My VCF are called with Haplotypecaller
per sample and then merged and the merged VCF is then annotated.
Could you elaborate this in a little more detail. I get such an output e.g. (already after
bcftools +split-vep
to make it more readable and I left out some columns):How do I know which of these annotations is for what? I haven't found this comma form in the manpages for vep.
If you have the latest bcftools you can use
--select
argument. If you're going to pick more than one transcript you might want to add-d
parameter.More about it can be found in the how to guide. https://samtools.github.io/bcftools/howtos/plugin.split-vep.html
Ok, I types a really long answer and then I hit the edit button on another message and it was gone. Maybe it would be nice to have drafts saved here, but that's another topic :). So, let's try again (in a shorter way):
My question is not really about filtering, but more about understanding the output. One of the first answers was: "VEP annotates for every allele, gene and transcript". So, isn't there a way to check, which annotation is for wich? So which is for the gene, which for the alleles and which for the different transcripts? If I understand it correctly, using
-d -s PICK=1
simply takes the first entry, but that's not really, what I want to do.E.g. I also annotated with
AlphaMissense
and here I have the problem that some entries, even though they show an aa change, don't show anAlphaMissense
annotation.

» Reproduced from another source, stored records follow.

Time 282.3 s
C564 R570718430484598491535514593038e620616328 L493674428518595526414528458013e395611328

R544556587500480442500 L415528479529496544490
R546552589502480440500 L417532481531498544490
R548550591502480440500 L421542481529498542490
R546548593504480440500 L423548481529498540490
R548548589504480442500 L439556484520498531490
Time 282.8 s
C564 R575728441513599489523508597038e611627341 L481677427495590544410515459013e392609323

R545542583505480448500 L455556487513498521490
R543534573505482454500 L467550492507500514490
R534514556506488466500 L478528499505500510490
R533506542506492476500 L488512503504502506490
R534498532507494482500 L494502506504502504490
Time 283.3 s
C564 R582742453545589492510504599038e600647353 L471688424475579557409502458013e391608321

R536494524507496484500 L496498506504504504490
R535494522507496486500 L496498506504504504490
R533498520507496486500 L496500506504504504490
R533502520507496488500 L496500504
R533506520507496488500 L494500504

So simply picking the first would definitely not work here:So, all are missense, but only 2 and 3 have
AM
annotations. That's why I would rather get all outputs and then check, which one to use, rather then simply picking one.That problem is not exclusive to biostars but to any form you're filling on a web browser. I suggest you do all your editing in a reliable text editor and just copy and paste to form after you finish editing, or you can use something like ghosttext.
You can see that from the annotation itself. You will see multiple genes, transcripts lines for the given input line.

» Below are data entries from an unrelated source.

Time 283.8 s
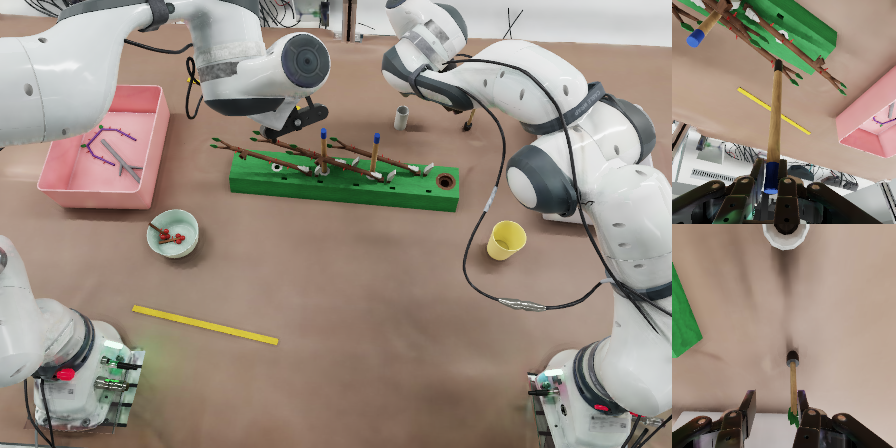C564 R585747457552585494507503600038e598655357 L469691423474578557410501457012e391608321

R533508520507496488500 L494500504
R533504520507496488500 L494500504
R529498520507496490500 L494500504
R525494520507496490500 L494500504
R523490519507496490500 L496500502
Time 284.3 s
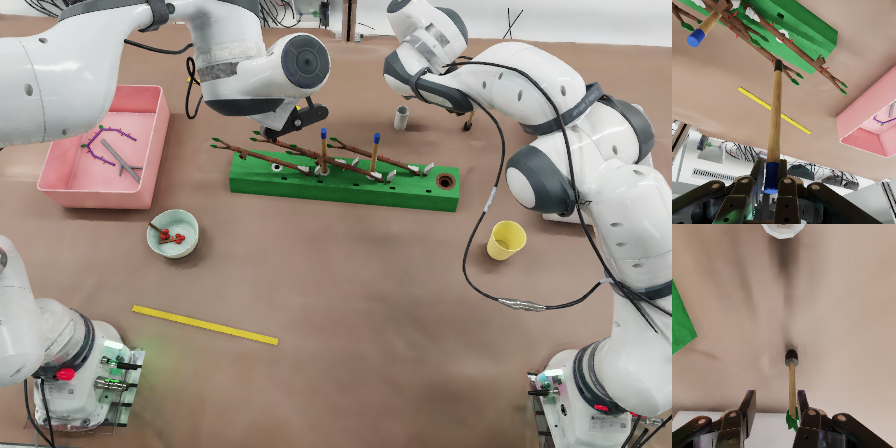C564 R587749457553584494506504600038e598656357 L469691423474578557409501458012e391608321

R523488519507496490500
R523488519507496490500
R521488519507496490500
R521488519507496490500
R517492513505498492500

Let's inspect a locus that overlaps two genes:
Let's create a multi-allelic example input for VEP:
And let's inspect the results.
| index | pos | allele | consequence | symbol | transcript |
| 1 | 1:45340254-45340254 | C | start_lost | TOE1 | ENST00000372090.6 |
| 2 | 1:45340254-45340254 | A | start_lost | TOE1 | ENST00000372090.6 |
| 3 | 1:45340254-45340254 | G | start_lost | TOE1 | ENST00000372090.6 |
| 4 | 1:45340254-45340254 | C | start_lost | MUTYH | ENST00000372098.7 |
| 5 | 1:45340254-45340254 | A | start_lost | MUTYH | ENST00000372098.7 |
| 6 | 1:45340254-45340254 | G | start_lost | MUTYH | ENST00000372098.7 |
| 7 | 1:45340254-45340254 | C | upstream_gene_variant | MUTYH | ENST00000372104.5 |
| 8 | 1:45340254-45340254 | A | upstream_gene_variant | MUTYH | ENST00000372104.5 |
| 9 | 1:45340254-45340254 | G | upstream_gene_variant | MUTYH | ENST00000372104.5 |
The rows 1,2,3 are output for C, A, G alleles for TOE1 gene, annotations for different input alleles.

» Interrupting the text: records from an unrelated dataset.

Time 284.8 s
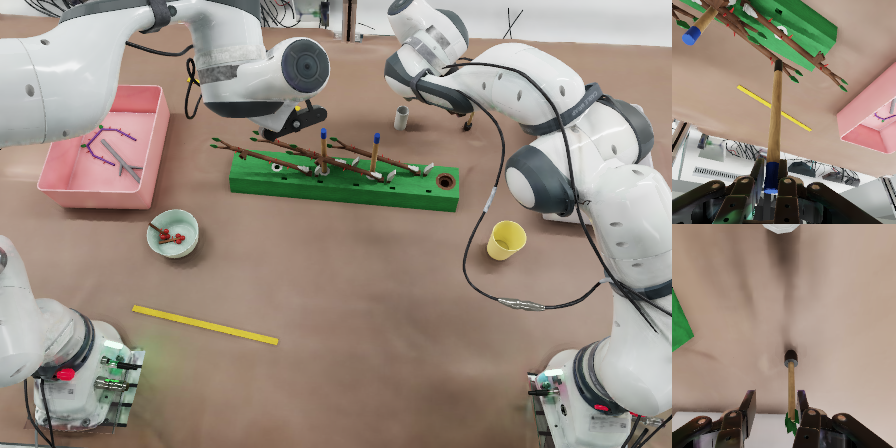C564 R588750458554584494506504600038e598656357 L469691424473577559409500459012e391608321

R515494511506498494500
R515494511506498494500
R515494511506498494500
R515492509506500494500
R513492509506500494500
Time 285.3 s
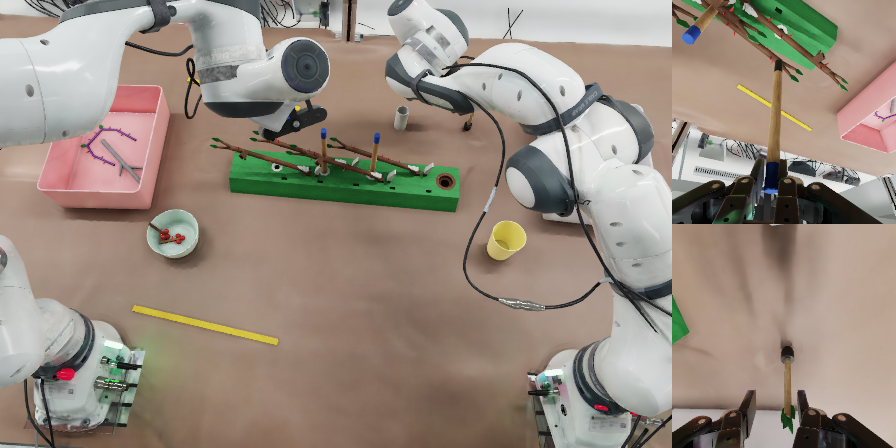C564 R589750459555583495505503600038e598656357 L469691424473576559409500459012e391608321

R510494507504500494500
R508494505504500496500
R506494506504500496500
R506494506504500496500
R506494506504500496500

The rows 4,5,6 are again annotations for different alleles but also for different gene MUTYH.
And the rows 7,8,9 are annotation for different alleles for the gene MUTYH but this time for a different transcript of the MUTYH.
AlphaMissense might only have annotations for some transcripts. That might be why you're not seeing the results in all of them. I suggest you check the AlphaMissense tsv file you downloaded and see for yourself.